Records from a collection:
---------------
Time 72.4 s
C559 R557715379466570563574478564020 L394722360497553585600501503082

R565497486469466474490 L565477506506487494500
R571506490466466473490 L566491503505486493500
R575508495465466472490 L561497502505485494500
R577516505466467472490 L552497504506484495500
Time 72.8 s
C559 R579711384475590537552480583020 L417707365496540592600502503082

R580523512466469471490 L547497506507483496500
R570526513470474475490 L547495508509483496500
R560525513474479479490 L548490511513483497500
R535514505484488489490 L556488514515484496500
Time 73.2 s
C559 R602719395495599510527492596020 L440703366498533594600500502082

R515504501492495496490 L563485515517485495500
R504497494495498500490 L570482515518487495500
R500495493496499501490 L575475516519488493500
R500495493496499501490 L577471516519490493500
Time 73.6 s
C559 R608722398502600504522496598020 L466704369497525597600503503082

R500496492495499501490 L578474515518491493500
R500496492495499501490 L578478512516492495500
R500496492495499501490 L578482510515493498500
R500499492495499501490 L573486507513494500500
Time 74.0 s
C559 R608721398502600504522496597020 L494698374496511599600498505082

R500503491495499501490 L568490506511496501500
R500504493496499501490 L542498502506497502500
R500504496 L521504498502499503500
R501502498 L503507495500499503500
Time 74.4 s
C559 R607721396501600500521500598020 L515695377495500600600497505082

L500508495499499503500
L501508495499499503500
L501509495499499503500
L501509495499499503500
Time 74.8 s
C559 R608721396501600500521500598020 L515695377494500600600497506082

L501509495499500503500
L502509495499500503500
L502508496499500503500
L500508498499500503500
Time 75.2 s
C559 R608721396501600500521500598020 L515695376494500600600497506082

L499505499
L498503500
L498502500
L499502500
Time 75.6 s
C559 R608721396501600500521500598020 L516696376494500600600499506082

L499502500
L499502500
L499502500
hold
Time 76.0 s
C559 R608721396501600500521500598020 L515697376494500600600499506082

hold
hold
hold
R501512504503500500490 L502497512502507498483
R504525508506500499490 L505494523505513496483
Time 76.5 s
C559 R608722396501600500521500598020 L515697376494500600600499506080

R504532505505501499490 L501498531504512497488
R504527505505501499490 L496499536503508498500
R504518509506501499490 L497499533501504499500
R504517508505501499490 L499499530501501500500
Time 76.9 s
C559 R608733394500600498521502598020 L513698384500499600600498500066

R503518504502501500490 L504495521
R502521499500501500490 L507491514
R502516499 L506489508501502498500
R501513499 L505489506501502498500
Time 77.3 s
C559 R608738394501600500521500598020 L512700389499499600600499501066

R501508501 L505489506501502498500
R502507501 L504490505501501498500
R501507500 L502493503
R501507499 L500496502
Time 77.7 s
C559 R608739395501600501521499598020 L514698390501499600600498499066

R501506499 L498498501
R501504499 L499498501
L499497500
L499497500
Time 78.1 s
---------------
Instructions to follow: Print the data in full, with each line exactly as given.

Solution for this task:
Time 72.4 s
C559 R557715379466570563574478564020 L394722360497553585600501503082

R565497486469466474490 L565477506506487494500
R571506490466466473490 L566491503505486493500
R575508495465466472490 L561497502505485494500
R577516505466467472490 L552497504506484495500
Time 72.8 s
C559 R579711384475590537552480583020 L417707365496540592600502503082

R580523512466469471490 L547497506507483496500
R570526513470474475490 L547495508509483496500
R560525513474479479490 L548490511513483497500
R535514505484488489490 L556488514515484496500
Time 73.2 s
C559 R602719395495599510527492596020 L440703366498533594600500502082

R515504501492495496490 L563485515517485495500
R504497494495498500490 L570482515518487495500
R500495493496499501490 L575475516519488493500
R500495493496499501490 L577471516519490493500
Time 73.6 s
C559 R608722398502600504522496598020 L466704369497525597600503503082

R500496492495499501490 L578474515518491493500
R500496492495499501490 L578478512516492495500
R500496492495499501490 L578482510515493498500
R500499492495499501490 L573486507513494500500
Time 74.0 s
C559 R608721398502600504522496597020 L494698374496511599600498505082

R500503491495499501490 L568490506511496501500
R500504493496499501490 L542498502506497502500
R500504496 L521504498502499503500
R501502498 L503507495500499503500
Time 74.4 s
C559 R607721396501600500521500598020 L515695377495500600600497505082

L500508495499499503500
L501508495499499503500
L501509495499499503500
L501509495499499503500
Time 74.8 s
C559 R608721396501600500521500598020 L515695377494500600600497506082

L501509495499500503500
L502509495499500503500
L502508496499500503500
L500508498499500503500
Time 75.2 s
C559 R608721396501600500521500598020 L515695376494500600600497506082

L499505499
L498503500
L498502500
L499502500
Time 75.6 s
C559 R608721396501600500521500598020 L516696376494500600600499506082

L499502500
L499502500
L499502500
hold
Time 76.0 s
C559 R608721396501600500521500598020 L515697376494500600600499506082

hold
hold
hold
R501512504503500500490 L502497512502507498483
R504525508506500499490 L505494523505513496483
Time 76.5 s
C559 R608722396501600500521500598020 L515697376494500600600499506080

R504532505505501499490 L501498531504512497488
R504527505505501499490 L496499536503508498500
R504518509506501499490 L497499533501504499500
R504517508505501499490 L499499530501501500500
Time 76.9 s
C559 R608733394500600498521502598020 L513698384500499600600498500066

R503518504502501500490 L504495521
R502521499500501500490 L507491514
R502516499 L506489508501502498500
R501513499 L505489506501502498500
Time 77.3 s
C559 R608738394501600500521500598020 L512700389499499600600499501066

R501508501 L505489506501502498500
R502507501 L504490505501501498500
R501507500 L502493503
R501507499 L500496502
Time 77.7 s
C559 R608739395501600501521499598020 L514698390501499600600498499066

R501506499 L498498501
R501504499 L499498501
L499497500
L499497500
Time 78.1 s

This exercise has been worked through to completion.